4.2. Quality Analysis of Additional Landslide Samples

This study augmented the landslide dataset to enhance the performance of three landslide susceptibility models, namely an SVM, CNN, and ResNet18. The model hyperparameters are shown in Table 4. When employing generated samples for LSA, an excessive number of additional samples may lead to issues such as indistinct features or uniform sample characteristics, potentially resulting in decreased model performance. Therefore, the optimal number of samples needs to be determined. In this study, six augmented datasets were generated by the DCGAN, with the number of additional samples increasing incrementally from 100 to 600 (100, 200, 300, 400, 500, 600). Subsequently, predictions were made using LSA models trained on these datasets. Training accuracy, testing accuracy, and the AUC were utilized as evaluation metrics to assess the accuracy and classification capabilities of the models, aiming to determine the optimal number of additional samples. The experimental results are as follows (Figure 7):
(1)
When the number of additional samples is 100, 200, and 300, the testing accuracies of the SVM are improved by 2.56%, 2.66%, and 2.3%, respectively. However, those of the CNN and ResNet show no significant changes, and there is a difference of approximately 5% to 10% between the accuracy of the training and testing datasets, indicating the presence of overfitting.
(2)
With 400 and 500 additional samples, the testing accuracies of the SVM are improved by 1.88% and 2.18%, respectively. The testing accuracies of the CNN are improved by 1.54% and 2.57%, respectively. Moreover, those of the ResNet are improved by 3.37% (400) and 5.28%, respectively.
(3)
When there are 600 additional samples, compared to 200 additional samples, the testing accuracy of the SVM is decreased by 2.31%. However, it is improved by 0.35% compared to the original dataset. Additionally, compared to 500 additional samples, the testing accuracies of the CNN and ResNet were decreased by 2.11% and 4.3%, respectively, although compared to the original dataset, they were improved by 0.46% and 0.98%, respectively.
The simple structure of the SVM determines that it does not require a large amount of data during training, and it is less sensitive to the number of additional samples. Consequently, the improvement in prediction accuracy compared to the original dataset is always limited. On the other hand, deep neural network models like the CNN and ResNet can leverage larger datasets more effectively during training, enabling them to better explore the underlying relationships within the data. Therefore, as the number of additional samples increases, the performance of these models also improves. However, the utilization of pseudo samples generated from real samples may lead to the dataset becoming less diverse, thus reducing its quality. According to the test result, both the CNN and ResNet show significant improvements when training with 400 and 500 additional samples.
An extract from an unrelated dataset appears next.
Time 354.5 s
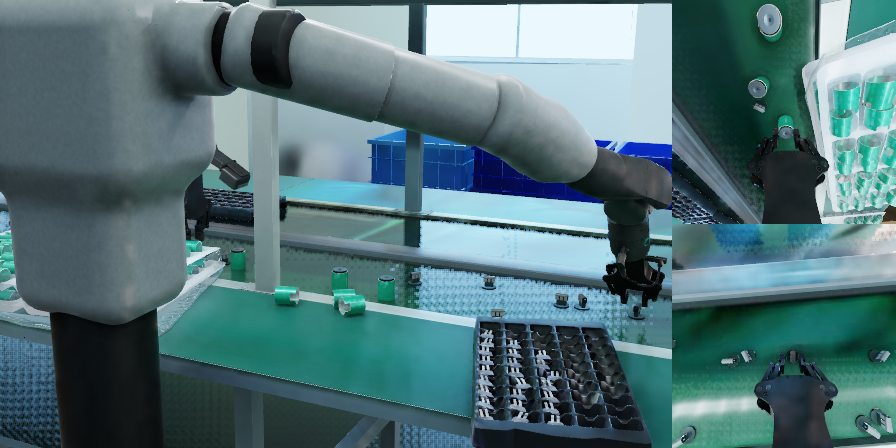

Specifically, in the case of 400 additional samples, the CNN exhibits the best landslide classification performance (AUC = 92.42%), while the ResNet performs best with 500 additional samples (AUC = 93.61%). Taking all factors into account, when there are 500 additional samples, the SVM, CNN, and ResNet show the greatest improvement. Therefore, the final LSA models are trained on datasets with 500 additional samples in this study.

4.3. LSA Results

4.3.1. Effectiveness of LSA Machine Learning Models

The quantitative evaluation results of the LSA models trained with the original dataset and the DCGAN-augmented dataset (500 additional samples) are shown in Table 5. On the original dataset, the SVM performs poorly with an accuracy of 76.08%, while both the CNN and ResNet achieve similar accuracies of over 86%, demonstrating excellent performance in landslide prediction. Based on comprehensive evaluation metrics, the SVM shows the lowest performance. The CNN has a lower PRE value than the ResNet but higher TPR, F1-score, and MCC values than the ResNet. These results suggest that the CNN achieves superior overall prediction accuracy, albeit with a tendency to misclassify some non-landslides as landslides. From a landslide prevention perspective, the prediction pattern of the CNN can effectively reduce the risk of landslides in densely populated and built-up areas, while the prediction pattern of the ResNet is more suitable for sparsely populated and high-altitude mountainous areas.
Training with the DCGAN-augmented dataset substantially enhances the performance of all LSA models, with the ResNet demonstrating optimal performance. Compared to training on the original dataset, the ACC of the CNN is increased by 2.57%, while other metrics are increased by 0.03 to 0.05, indicating higher overall landslide prediction accuracy and greater sensitivity in identifying landslides and non-landslides. The improvement of the ResNet is more significant, with an ACC reaching 91.78%, marking an impressive increase of 5.28%. Moreover, metrics such as PRE, TPR, and F1-score all surpass 0.9, and the MCC is increased by approximately 0.1. The results suggest that training the ResNet model with the DCGAN-augmented dataset leads to enhanced overall prediction accuracy and reduced misclassification of landslides and non-landslides.
The ROC curve reflects the model’s prediction accuracy and error rate (Figure 8). In the training of the original dataset, the classification performance of the CNN (AUC = 80.23%) is lower than the SVM (AUC = 82.17%) and ResNet (AUC = 81.09%), despite the CNN having the highest accuracy. However, the SVM exhibits a more stable landslide classification. With an additional 500-sample dataset, both the CNN (AUC = 91.01%) and ResNet (AUC = 93.61%) show significant improvements in classification performance. Compared to training on the original dataset, the CNN’s AUC increases by 10.78%, while the ResNet demonstrates the best classification performance, with an AUC increase of 12.52%.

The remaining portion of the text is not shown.